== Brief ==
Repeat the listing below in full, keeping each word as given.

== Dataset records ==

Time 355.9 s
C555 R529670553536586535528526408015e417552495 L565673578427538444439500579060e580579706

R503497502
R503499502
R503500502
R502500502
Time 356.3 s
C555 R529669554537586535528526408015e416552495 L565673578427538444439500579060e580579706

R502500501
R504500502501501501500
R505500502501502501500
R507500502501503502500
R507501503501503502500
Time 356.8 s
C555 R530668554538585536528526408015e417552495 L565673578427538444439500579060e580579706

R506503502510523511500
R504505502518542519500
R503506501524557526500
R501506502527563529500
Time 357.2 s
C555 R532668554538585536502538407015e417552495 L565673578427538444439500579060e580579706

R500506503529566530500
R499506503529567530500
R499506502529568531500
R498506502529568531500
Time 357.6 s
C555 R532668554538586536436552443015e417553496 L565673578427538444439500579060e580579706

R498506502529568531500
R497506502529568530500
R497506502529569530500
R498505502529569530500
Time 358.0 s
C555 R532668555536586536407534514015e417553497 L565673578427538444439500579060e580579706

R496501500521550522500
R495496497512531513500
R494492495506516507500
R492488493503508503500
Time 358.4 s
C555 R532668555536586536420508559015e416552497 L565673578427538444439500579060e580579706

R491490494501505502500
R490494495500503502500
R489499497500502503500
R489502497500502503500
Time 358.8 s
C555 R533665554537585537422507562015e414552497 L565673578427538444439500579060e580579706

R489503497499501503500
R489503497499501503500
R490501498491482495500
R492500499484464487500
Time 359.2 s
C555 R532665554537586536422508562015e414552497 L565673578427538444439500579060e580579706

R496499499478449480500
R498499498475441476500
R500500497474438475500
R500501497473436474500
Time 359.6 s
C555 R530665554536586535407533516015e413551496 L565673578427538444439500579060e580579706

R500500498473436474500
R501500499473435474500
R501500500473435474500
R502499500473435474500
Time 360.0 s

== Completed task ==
Time 355.9 s
C555 R529670553536586535528526408015e417552495 L565673578427538444439500579060e580579706

R503497502
R503499502
R503500502
R502500502
Time 356.3 s
C555 R529669554537586535528526408015e416552495 L565673578427538444439500579060e580579706

R502500501
R504500502501501501500
R505500502501502501500
R507500502501503502500
R507501503501503502500
Time 356.8 s
C555 R530668554538585536528526408015e417552495 L565673578427538444439500579060e580579706

R506503502510523511500
R504505502518542519500
R503506501524557526500
R501506502527563529500
Time 357.2 s
C555 R532668554538585536502538407015e417552495 L565673578427538444439500579060e580579706

R500506503529566530500
R499506503529567530500
R499506502529568531500
R498506502529568531500
Time 357.6 s
C555 R532668554538586536436552443015e417553496 L565673578427538444439500579060e580579706

R498506502529568531500
R497506502529568530500
R497506502529569530500
R498505502529569530500
Time 358.0 s
C555 R532668555536586536407534514015e417553497 L565673578427538444439500579060e580579706

R496501500521550522500
R495496497512531513500
R494492495506516507500
R492488493503508503500
Time 358.4 s
C555 R532668555536586536420508559015e416552497 L565673578427538444439500579060e580579706

R491490494501505502500
R490494495500503502500
R489499497500502503500
R489502497500502503500
Time 358.8 s
C555 R533665554537585537422507562015e414552497 L565673578427538444439500579060e580579706

R489503497499501503500
R489503497499501503500
R490501498491482495500
R492500499484464487500
Time 359.2 s
C555 R532665554537586536422508562015e414552497 L565673578427538444439500579060e580579706

R496499499478449480500
R498499498475441476500
R500500497474438475500
R500501497473436474500
Time 359.6 s
C555 R530665554536586535407533516015e413551496 L565673578427538444439500579060e580579706

R500500498473436474500
R501500499473435474500
R501500500473435474500
R502499500473435474500
Time 360.0 s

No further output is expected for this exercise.